New research from Mount Sinai Medical Center in New York reveals that repeated exposure to cocaine decreases the activity of a protein necessary for normal functioning of the brain's reward system, thus enhancing the reward for cocaine use, which leads to addiction. Investigators were also able to block the ability of repeated cocaine exposure, to induce addiction. The findings, published online April 22 in the journal Nature Neuroscience, provide the first evidence of how cocaine changes the shape and size of neuron rewards in a mouse model.
Repeated exposure to cocaine decreases the expression of a protein necessary for normal functioning of the brain's reward system, thus enhancing the reward for cocaine use and stimulating addiction. Using the protein's light-activated form in real time, in a technique known as optogenetics, investigators were also able to block repeated cocaine exposure from enhancing the brain's reward center from cocaine.
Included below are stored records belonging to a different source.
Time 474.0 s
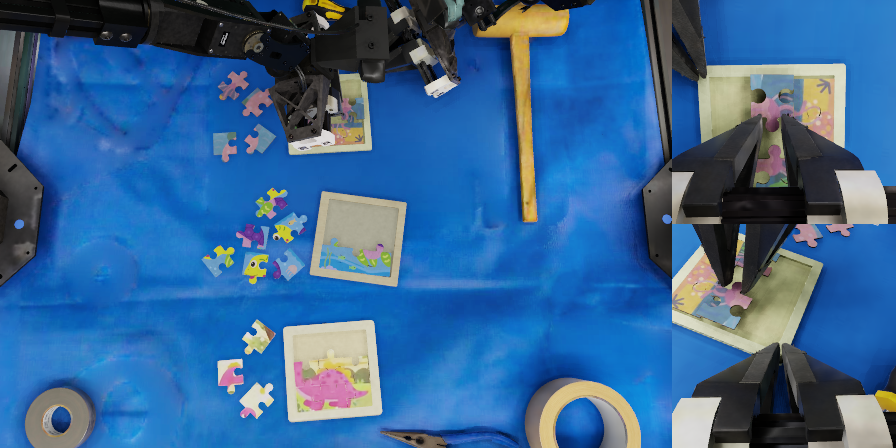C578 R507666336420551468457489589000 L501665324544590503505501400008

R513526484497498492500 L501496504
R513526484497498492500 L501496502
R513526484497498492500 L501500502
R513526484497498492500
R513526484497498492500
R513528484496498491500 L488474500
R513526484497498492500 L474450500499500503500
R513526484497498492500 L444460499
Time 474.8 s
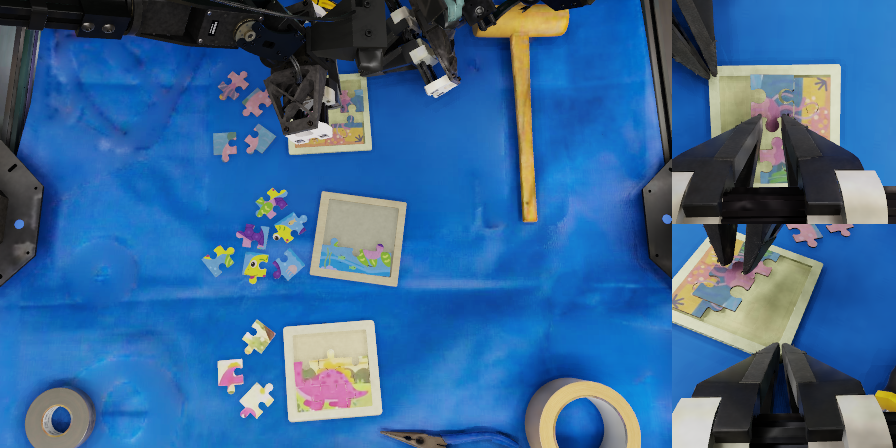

Even though the results are very early and many steps will be important in moving from mice to humans, the researchers say that the finding opens the door to a new direction for treatment for cocaine addiction.
"There are virtually no medication regimens for cocaine addiction, only psychotherapy, and some early work with vaccines," said the study's senior investigator, Eric Nestler, MD, PhD, Nash Family Professor of Neuroscience, Chairman of the Neuroscience and Director of the Friedman Brain Institute at Mount Sinai School of Medicine. The protein, Rac1, is found in many cells in mice, rats, monkeys, and humans, and it is known to be involved in controlling the growth of nerve cells.
Investigators "knocked out," or deleted, the gene responsible for Rac1 production, or injected a virus to enhance expression of Rac1.
"The research gives us new information on how cocaine affects the brain's reward center and how it could potentially be repaired," said Dr. Nestler. "This is the first case in the brain in vivo where it's been possible to control the activity of a protein, inside nerve cells in real time. Our findings reveal new pathways and target -- a proof of principle study really -- for treatment of cocaine addiction."